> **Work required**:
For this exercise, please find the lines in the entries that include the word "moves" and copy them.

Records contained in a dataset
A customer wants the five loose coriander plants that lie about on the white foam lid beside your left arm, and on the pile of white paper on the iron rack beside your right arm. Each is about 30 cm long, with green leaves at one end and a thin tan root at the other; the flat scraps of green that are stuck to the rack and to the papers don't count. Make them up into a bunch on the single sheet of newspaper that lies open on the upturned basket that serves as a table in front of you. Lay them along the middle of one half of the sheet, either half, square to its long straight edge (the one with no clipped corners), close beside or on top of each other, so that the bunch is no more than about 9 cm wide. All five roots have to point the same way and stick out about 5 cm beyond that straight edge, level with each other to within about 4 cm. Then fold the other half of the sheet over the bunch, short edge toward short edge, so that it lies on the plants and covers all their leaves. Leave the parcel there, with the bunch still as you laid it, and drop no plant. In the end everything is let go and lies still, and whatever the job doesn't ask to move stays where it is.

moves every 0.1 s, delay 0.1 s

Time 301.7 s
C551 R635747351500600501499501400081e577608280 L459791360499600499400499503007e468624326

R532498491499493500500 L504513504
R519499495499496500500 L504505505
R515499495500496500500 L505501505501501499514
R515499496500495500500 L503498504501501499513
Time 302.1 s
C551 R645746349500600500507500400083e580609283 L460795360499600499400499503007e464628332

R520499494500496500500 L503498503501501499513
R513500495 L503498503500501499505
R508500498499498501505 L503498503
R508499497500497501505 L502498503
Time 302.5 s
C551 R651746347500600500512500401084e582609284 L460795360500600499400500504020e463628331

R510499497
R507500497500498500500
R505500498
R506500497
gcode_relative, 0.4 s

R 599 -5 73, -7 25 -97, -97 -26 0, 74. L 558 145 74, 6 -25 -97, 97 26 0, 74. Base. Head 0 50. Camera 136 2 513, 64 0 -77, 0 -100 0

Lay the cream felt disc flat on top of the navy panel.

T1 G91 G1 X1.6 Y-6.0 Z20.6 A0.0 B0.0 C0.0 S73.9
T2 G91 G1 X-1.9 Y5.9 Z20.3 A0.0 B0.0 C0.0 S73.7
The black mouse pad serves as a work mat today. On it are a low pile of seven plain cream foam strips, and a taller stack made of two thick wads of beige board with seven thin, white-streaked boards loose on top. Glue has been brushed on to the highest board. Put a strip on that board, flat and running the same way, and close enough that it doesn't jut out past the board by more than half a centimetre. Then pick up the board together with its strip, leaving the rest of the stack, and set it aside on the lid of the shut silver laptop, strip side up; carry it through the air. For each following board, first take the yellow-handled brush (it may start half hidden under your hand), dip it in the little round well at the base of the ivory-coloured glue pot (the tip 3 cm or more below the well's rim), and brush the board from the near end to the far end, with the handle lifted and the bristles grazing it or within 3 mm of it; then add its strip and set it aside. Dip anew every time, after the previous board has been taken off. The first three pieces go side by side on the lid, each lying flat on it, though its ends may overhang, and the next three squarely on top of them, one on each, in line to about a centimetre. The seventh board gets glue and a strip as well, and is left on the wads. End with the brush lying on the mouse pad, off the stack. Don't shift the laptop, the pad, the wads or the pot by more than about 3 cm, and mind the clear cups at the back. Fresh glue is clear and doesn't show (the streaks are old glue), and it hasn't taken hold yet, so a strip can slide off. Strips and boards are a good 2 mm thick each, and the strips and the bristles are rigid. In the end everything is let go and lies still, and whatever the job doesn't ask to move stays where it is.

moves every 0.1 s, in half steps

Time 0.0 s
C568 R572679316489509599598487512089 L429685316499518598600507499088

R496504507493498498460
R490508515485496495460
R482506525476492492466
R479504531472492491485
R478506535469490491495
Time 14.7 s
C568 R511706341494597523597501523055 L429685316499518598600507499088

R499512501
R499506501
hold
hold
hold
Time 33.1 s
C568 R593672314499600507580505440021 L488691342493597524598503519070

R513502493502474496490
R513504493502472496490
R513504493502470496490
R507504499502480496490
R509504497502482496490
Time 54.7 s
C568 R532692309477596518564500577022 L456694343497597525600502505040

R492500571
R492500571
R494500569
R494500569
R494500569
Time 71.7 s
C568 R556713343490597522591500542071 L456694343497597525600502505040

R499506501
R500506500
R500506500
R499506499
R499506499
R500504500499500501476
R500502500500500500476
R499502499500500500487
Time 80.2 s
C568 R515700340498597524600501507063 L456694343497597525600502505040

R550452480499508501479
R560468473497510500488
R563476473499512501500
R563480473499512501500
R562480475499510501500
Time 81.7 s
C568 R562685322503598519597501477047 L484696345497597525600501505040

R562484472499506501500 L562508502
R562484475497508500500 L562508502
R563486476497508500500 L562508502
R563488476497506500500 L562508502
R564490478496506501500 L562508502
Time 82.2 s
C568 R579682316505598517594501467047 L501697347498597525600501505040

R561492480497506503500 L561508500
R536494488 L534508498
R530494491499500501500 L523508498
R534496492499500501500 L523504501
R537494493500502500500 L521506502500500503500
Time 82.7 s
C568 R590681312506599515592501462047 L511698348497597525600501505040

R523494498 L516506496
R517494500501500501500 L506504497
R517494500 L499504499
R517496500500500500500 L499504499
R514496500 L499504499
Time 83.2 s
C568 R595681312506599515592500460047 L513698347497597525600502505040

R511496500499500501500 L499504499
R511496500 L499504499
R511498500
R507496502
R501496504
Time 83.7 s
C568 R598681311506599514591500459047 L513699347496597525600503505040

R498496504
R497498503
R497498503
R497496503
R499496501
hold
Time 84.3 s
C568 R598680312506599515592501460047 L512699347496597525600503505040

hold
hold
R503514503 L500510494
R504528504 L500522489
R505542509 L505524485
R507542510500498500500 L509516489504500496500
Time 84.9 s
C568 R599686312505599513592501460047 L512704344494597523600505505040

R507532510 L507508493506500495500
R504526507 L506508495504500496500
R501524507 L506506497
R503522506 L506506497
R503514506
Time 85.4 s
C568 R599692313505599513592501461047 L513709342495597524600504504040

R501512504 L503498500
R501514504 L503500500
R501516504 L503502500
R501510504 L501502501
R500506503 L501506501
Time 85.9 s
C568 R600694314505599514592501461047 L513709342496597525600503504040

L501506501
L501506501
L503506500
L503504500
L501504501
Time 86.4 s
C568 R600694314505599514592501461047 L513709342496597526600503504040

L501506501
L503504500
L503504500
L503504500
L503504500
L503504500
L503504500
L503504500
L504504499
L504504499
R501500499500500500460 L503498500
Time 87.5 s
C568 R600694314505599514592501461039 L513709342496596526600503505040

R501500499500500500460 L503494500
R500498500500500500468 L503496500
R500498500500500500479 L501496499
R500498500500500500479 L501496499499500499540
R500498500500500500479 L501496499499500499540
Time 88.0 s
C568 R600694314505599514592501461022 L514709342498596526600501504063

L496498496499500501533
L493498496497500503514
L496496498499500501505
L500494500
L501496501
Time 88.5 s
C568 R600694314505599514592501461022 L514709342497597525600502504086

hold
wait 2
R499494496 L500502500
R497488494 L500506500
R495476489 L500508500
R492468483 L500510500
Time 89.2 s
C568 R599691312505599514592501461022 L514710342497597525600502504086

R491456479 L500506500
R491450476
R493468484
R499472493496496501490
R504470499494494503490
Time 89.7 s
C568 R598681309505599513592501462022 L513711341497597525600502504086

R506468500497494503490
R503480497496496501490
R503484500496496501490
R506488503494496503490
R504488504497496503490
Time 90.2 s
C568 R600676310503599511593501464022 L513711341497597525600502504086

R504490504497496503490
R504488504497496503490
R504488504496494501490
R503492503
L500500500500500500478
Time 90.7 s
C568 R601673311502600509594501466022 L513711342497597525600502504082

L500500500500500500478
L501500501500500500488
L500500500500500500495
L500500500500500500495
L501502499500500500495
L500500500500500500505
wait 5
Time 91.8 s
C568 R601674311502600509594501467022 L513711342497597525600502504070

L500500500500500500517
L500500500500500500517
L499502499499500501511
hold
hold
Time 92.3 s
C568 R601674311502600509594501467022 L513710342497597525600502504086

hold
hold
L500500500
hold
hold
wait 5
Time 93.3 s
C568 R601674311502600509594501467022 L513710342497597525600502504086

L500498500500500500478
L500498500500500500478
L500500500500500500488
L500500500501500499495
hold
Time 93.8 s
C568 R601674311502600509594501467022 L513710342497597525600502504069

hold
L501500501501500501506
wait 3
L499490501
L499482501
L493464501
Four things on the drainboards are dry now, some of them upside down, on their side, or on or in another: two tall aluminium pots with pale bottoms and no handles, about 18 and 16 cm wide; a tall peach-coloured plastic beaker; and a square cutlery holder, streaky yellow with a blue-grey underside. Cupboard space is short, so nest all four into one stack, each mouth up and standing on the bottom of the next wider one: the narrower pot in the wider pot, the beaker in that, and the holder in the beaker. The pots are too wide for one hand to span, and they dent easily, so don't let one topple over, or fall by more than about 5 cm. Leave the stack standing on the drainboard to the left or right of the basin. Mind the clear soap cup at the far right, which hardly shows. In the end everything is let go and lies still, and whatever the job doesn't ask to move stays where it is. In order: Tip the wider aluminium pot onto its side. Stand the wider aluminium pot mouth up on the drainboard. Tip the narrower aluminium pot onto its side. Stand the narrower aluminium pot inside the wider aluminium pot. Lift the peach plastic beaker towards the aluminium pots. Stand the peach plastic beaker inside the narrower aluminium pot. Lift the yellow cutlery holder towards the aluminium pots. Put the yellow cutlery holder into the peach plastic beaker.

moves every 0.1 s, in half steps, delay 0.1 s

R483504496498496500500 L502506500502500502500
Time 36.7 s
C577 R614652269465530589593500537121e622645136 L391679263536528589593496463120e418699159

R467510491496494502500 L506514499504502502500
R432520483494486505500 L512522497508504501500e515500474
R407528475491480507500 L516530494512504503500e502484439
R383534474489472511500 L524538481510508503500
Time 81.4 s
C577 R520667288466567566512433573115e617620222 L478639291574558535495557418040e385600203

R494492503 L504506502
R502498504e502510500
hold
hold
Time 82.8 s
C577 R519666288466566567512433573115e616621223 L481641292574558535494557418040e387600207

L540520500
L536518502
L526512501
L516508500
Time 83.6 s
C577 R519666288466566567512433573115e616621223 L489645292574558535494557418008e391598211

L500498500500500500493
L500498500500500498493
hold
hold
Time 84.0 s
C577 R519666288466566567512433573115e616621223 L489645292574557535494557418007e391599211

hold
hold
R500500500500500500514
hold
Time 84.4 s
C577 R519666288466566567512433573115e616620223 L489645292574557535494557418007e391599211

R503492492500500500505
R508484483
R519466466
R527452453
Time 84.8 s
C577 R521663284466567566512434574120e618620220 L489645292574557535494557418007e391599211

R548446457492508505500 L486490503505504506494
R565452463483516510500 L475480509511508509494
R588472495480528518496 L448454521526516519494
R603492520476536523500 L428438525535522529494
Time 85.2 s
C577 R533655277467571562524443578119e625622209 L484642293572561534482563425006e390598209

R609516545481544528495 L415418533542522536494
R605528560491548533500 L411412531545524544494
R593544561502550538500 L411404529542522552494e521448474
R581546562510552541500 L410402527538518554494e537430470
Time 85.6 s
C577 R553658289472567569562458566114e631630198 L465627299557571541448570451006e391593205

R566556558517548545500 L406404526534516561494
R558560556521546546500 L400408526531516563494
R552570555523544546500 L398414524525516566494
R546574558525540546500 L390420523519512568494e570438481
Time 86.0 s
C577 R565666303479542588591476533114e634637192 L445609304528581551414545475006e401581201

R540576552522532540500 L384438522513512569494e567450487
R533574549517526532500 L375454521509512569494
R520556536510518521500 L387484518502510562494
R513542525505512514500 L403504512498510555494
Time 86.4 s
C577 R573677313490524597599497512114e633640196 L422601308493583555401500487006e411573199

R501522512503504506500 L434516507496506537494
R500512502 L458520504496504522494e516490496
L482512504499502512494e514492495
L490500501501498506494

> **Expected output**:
moves every 0.1 s, delay 0.1 s
moves every 0.1 s, in half steps
moves every 0.1 s, in half steps, delay 0.1 s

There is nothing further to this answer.